You are viewing a plain text version of this content. The canonical link for it is here.
Posted to dev@flink.apache.org by 王 杰 <ja...@Outlook.com> on 2021/01/25 02:32:32 UTC

Re: [DISCUSS] Support obtaining Hive delegation tokens when submitting application to Yarn

Hi Till,

Sorry for late response, I just did some investigations about Spark. Spark adopted the SPI way to obtain delegations for different components. It has a HadoopDelegationTokenManager.scala<https://github.com/apache/spark/blob/master/core/src/main/scala/org/apache/spark/deploy/security/HadoopDelegationTokenManager.scala> to manage all Hadoop delegation tokens including obtaining and renewing the delegation tokens.
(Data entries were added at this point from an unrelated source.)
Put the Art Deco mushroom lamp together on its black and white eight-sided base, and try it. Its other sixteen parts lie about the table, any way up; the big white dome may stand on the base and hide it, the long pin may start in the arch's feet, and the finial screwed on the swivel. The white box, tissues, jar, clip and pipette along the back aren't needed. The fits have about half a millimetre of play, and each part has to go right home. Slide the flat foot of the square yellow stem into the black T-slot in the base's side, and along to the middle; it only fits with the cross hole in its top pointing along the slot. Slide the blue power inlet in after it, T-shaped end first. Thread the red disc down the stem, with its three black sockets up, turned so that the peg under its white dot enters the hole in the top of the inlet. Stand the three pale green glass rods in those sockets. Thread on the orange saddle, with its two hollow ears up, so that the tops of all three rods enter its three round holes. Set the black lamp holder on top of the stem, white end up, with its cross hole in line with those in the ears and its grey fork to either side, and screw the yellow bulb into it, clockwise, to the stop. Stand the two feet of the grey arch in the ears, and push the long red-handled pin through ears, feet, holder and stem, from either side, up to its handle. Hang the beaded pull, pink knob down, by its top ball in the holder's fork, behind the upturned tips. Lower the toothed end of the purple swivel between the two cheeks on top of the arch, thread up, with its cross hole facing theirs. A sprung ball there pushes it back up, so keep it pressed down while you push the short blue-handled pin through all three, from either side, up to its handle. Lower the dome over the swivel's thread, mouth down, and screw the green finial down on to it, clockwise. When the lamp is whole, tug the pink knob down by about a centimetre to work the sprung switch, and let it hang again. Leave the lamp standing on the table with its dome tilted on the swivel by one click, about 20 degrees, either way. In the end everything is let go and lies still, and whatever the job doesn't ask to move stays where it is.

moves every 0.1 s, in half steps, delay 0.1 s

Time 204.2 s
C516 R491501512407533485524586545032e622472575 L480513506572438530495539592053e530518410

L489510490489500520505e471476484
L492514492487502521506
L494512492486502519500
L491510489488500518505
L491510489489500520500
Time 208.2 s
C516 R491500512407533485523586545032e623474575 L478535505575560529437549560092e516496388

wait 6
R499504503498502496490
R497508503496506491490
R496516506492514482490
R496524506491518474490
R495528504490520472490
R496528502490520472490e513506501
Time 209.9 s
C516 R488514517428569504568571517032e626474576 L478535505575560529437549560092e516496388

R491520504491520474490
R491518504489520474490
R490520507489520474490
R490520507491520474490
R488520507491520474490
When the HadoopDelegationTokenManager is initializing, it will use ServiceLoader to load all HadoopDelegationTokenProviders in different connectors. As for Hive, the provider implementation is HadoopDelegationTokenProvider<https://github.com/apache/spark/blob/master/core/src/main/scala/org/apache/spark/deploy/security/HadoopDelegationTokenManager.scala>.

Thanks,
Jie


On 2021/01/13 08:51:29, Till Rohrmann <tr...@apache.org>> wrote:
> Hi Jie Wang,
>
> thanks for starting this discussion. To me the SPI approach sounds better
> because it is not as brittle as using reflection. Concerning the
> configuration, we could think about introducing some Hive specific
> configuration options which allow us to specify these paths. How are other
> projects which integrate with Hive are solving this problem?
>
> Cheers,
> Till
>
> On Tue, Jan 12, 2021 at 4:13 PM 王 杰 <ja...@outlook.com>> wrote:
>
> > Hi everyone,
> >
> > Currently, Hive delegation token is not obtained when Flink submits the
> > application in Yarn mode using kinit way. The ticket is
> > https://issues.apache.org/jira/browse/FLINK-20714. I'd like to start a
> > discussion about how to support this feature.
> >
> > Maybe we have two options:
> > 1. Using a reflection way to construct a Hive client to obtain the token,
> > just same as the org.apache.flink.yarn.Utils.obtainTokenForHBase
> > implementation.
> > 2. Introduce a pluggable delegation provider via SPI. Delegation provider
> > could be placed in connector related code, so reflection is not needed and
> > is more extendable.
> >
> >
> >
> > Both options have to handle how to specify the HiveConf to use. In Hive
> > connector, user could specify both hiveConfDir and hadoopConfDir when
> > creating HiveCatalog. The hadoopConfDir may not the same as the Hadoop
> > configuration in HadoopModule.
> >
> > Looking forward to your suggestions.
> >
> > --
> > Best regards!
> > Jie Wang
> >
> >
>

Re: [DISCUSS] Support obtaining Hive delegation tokens when submitting application to Yarn

Posted by Jack W <ja...@gmail.com>.
Hi Rui,

I agree with you that we can implement puggable DT providers firstly, I have created a new ticket to track it: https://issues.apache.org/jira/browse/FLINK-21232. 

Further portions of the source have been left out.